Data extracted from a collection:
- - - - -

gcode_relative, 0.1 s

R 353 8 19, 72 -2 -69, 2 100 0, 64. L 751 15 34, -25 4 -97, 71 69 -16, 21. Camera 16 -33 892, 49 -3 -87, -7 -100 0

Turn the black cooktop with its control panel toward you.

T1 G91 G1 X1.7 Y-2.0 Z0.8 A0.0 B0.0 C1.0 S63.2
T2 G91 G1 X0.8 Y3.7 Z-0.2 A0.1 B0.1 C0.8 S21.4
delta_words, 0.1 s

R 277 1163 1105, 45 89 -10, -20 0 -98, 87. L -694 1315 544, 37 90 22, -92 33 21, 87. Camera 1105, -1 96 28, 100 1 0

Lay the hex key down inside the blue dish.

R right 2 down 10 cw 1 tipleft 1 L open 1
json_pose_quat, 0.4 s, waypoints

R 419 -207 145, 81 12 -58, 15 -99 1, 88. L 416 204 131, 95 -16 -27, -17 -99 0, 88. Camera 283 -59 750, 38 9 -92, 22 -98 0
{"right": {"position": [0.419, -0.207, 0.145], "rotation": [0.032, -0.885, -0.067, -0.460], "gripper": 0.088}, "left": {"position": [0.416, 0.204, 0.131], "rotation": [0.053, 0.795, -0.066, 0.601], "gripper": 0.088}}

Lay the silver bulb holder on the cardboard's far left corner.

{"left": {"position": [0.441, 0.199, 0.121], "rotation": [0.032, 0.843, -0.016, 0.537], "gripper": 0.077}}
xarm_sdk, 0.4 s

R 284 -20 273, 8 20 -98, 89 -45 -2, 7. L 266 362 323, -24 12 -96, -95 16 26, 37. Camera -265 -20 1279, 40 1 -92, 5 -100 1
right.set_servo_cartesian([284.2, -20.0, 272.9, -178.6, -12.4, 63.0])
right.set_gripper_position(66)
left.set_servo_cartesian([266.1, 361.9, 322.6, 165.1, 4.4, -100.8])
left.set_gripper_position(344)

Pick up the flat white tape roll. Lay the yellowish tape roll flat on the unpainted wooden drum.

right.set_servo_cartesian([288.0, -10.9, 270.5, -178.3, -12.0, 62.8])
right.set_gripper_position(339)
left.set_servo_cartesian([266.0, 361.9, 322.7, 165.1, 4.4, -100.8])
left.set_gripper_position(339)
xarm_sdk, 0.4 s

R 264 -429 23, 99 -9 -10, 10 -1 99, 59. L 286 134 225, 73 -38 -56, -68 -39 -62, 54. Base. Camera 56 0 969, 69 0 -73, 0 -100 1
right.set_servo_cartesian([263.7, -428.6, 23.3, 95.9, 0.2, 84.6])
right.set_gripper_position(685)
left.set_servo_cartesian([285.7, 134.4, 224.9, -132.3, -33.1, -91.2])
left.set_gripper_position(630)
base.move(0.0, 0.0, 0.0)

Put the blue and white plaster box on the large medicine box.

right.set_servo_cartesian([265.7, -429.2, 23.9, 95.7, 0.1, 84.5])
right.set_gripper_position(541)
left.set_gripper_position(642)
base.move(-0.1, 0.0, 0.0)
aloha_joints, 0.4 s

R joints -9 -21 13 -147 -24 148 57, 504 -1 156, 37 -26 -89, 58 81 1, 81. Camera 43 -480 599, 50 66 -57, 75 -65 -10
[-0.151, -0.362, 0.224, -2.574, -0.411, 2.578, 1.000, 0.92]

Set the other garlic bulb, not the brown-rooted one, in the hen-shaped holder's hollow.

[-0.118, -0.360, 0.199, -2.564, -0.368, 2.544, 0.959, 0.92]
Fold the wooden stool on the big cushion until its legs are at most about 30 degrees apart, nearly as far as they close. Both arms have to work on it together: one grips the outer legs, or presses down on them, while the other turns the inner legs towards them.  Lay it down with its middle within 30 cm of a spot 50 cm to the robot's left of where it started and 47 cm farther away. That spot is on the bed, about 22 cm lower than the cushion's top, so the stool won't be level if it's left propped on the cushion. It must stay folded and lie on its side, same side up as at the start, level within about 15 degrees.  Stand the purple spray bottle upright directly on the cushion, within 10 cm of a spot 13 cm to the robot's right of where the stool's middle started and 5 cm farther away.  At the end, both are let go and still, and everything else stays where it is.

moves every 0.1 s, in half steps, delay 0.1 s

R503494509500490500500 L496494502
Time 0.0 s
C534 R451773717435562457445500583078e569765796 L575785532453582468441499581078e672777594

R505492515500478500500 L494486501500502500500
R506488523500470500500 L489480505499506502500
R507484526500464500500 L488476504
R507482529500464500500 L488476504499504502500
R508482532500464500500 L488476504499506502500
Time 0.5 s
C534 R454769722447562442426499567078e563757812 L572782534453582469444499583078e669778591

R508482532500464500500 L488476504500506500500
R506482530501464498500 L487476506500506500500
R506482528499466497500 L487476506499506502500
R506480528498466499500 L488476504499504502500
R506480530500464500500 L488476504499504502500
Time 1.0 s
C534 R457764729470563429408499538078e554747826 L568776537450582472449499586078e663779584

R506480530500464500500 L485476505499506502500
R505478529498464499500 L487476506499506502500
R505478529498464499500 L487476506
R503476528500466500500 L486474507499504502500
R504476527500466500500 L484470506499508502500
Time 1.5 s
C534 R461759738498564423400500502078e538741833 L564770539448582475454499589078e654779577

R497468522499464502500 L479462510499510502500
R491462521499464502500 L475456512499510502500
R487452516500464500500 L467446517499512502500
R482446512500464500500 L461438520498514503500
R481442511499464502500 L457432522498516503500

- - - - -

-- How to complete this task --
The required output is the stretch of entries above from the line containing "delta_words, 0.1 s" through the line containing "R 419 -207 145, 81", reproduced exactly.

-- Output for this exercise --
delta_words, 0.1 s

R 277 1163 1105, 45 89 -10, -20 0 -98, 87. L -694 1315 544, 37 90 22, -92 33 21, 87. Camera 1105, -1 96 28, 100 1 0

Lay the hex key down inside the blue dish.

R right 2 down 10 cw 1 tipleft 1 L open 1
json_pose_quat, 0.4 s, waypoints

R 419 -207 145, 81 12 -58, 15 -99 1, 88. L 416 204 131, 95 -16 -27, -17 -99 0, 88. Camera 283 -59 750, 38 9 -92, 22 -98 0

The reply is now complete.